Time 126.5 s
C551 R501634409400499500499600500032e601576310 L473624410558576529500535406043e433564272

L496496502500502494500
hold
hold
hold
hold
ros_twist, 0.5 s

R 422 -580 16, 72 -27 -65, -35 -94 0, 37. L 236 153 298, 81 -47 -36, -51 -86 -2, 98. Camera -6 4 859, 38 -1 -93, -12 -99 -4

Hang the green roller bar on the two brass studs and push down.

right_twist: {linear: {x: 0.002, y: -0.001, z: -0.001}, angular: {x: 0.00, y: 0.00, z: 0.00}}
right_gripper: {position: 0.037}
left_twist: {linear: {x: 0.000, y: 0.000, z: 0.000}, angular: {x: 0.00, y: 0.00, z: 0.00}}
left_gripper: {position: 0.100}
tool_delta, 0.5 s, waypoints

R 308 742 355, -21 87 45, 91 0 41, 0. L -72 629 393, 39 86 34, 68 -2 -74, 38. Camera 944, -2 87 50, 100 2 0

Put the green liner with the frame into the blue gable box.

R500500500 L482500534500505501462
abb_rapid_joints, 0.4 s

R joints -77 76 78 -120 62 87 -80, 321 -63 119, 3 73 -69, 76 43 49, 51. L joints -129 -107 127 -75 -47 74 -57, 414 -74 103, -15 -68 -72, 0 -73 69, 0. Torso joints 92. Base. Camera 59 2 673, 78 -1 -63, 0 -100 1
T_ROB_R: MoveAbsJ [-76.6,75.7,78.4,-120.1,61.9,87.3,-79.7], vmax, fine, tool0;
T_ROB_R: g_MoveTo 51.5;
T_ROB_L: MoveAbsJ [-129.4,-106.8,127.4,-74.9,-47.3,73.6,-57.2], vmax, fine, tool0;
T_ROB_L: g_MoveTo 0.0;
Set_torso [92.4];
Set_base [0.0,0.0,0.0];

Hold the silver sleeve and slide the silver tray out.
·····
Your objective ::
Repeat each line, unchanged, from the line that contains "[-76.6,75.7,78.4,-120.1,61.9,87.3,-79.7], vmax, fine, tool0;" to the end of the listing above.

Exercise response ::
T_ROB_R: MoveAbsJ [-76.6,75.7,78.4,-120.1,61.9,87.3,-79.7], vmax, fine, tool0;
T_ROB_R: g_MoveTo 51.5;
T_ROB_L: MoveAbsJ [-129.4,-106.8,127.4,-74.9,-47.3,73.6,-57.2], vmax, fine, tool0;
T_ROB_L: g_MoveTo 0.0;
Set_torso [92.4];
Set_base [0.0,0.0,0.0];

Hold the silver sleeve and slide the silver tray out.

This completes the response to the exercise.